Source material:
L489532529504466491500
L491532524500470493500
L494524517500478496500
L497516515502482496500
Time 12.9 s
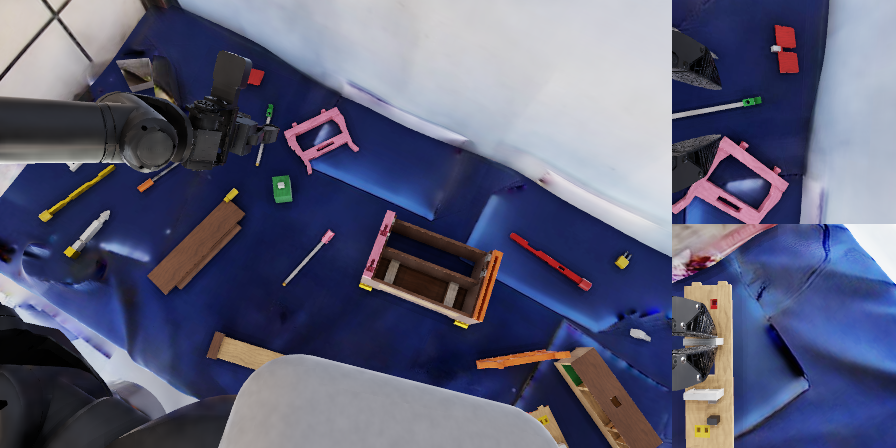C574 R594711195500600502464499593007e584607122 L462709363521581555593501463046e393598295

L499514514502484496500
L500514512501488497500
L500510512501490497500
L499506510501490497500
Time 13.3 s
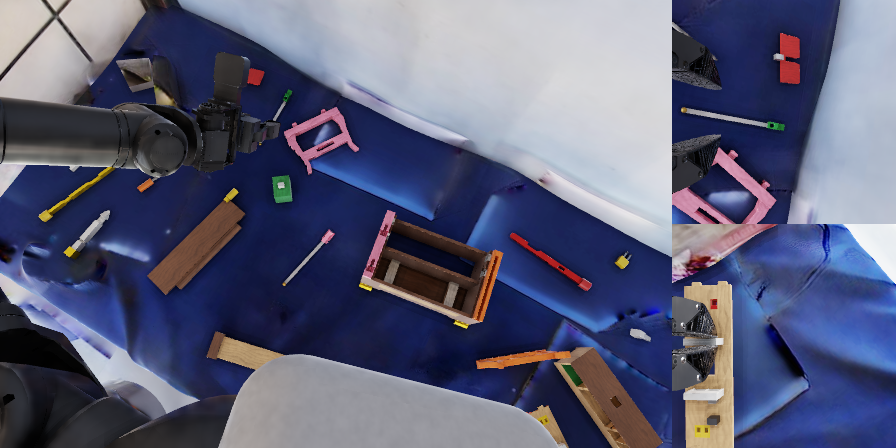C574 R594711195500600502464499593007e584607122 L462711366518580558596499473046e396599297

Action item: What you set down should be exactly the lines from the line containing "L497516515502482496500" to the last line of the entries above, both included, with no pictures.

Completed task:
L497516515502482496500
Time 12.9 s
C574 R594711195500600502464499593007e584607122 L462709363521581555593501463046e393598295

L499514514502484496500
L500514512501488497500
L500510512501490497500
L499506510501490497500
Time 13.3 s
C574 R594711195500600502464499593007e584607122 L462711366518580558596499473046e396599297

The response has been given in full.